Le système de la mode s’inscrit dans la société de consommation de
manière très complexe. Le photographe doit être actif face à lui pour
l’appréhender de manière objective et l’intégrer dans ses réalisations.
Les codes évoluent suivant les paramètres de la société elle-même.
Tout ce qui entre dans les normes est déprécié, et délaissé par les personnes
qui en usent. Les publicitaires suivent ce schéma pour pouvoir
communiquer auprès d’elles. Ils ne les devancent pas mais tentent d’en
recréer.
Le média 4x3 est proche des consommateurs. Le photographe pense
l’image précisément pour cette utilisation, il construit l’image de sorte à ce
qu’elle soit rapidement identifiable.
Le statut du photographe évolue vers de nouveaux horizons. Une
formation pluridisciplinaire peut lui être utile, par exemple en art plastique
pour coucher un concept sur le papier, ou en vidéo pour réaliser de bonnes
mises en scène. Le photographe publicitaire de mode travaille à partir
d’éléments rapidement dépréciés : le vêtement et l’image publicitaire. Il
doit strictement définir les paramètres de son concept pour le réaliser au
mieux.
68
De manière objective, si le photographe détient les qualifications
requises et a le souhait d’entreprendre un projet, du concept à la prise de
vue, c’est réalisable. Néanmoins, il faut qu’il soit entouré de personnes qui
le guideront vers les dernières tendances du moment (directeur de
communication,
directeur artistique). En effet, concevoir un projet
demande de considérer ses goûts personnels tout comme ceux qui génèrent
un engouement particulier sur l’instant.
L’image n’est pas facile à créer et analyser. La publicité sans slogan
permet de laisser le consommateur songeur tout en lui imposant une vision
du monde encore plus forte que celle définie par les mots. Cette espace de
liberté est réservé à la curiosité que suscitent les «images messages ».

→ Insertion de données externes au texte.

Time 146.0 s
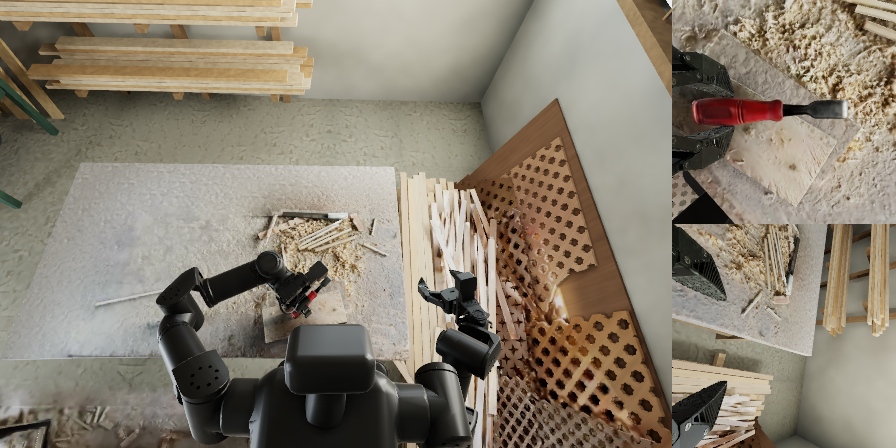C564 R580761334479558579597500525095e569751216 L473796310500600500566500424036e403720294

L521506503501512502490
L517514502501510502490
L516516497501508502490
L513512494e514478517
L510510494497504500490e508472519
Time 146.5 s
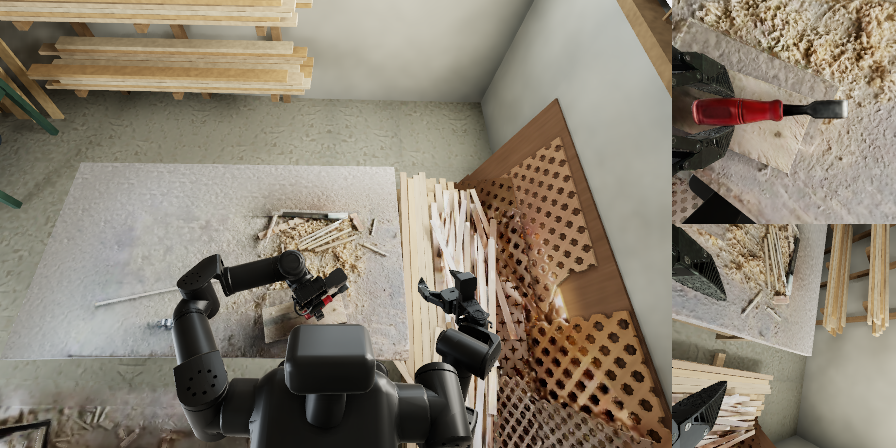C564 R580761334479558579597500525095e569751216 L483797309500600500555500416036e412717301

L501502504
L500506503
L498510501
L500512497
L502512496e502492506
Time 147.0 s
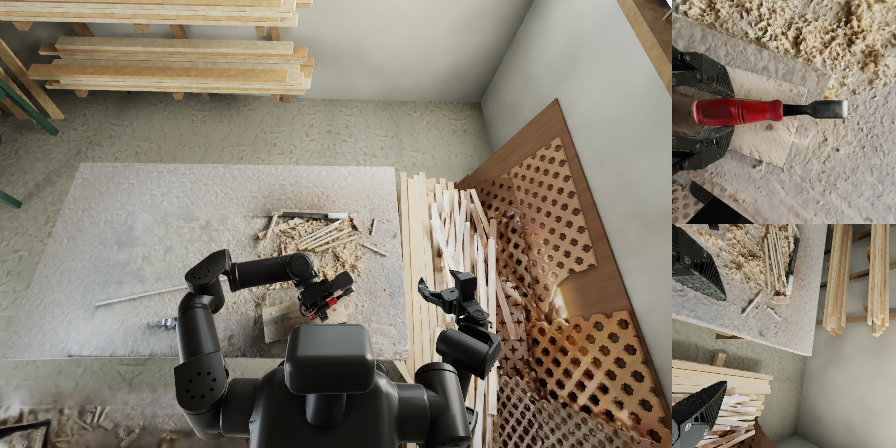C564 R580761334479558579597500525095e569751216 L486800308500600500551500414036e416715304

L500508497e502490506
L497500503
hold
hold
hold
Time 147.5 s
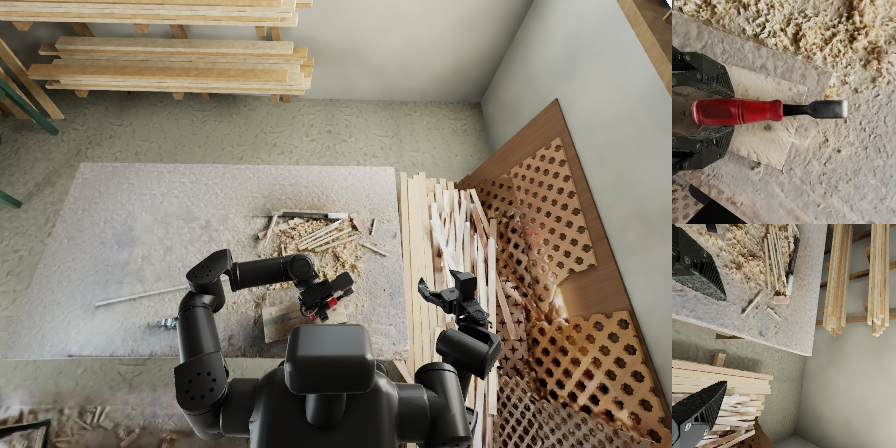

L’image détrône la position du texte dans la communication
publicitaire. C’est une revanche sur la place qu’elle détenait jusqu’alors :
l’illustration d’un slogan. Maintenant, l’image est le slogan lui-même. Elle
obtient un impacte de plus en plus conséquent. À l’avenir, un logotype ou
un simple graphisme définira sans aucun doute la marque. L’image dépasse
le statut de slogan, elle délivre une identité complète
Qui plus est, il semblerait qu’il s’effectue un renversement dans les
rôles que détiennent
l’image et le slogan. Ce n’est plus l’image qui
illustrera le slogan mais plutôt un mot qui soulignera le concept du visuel.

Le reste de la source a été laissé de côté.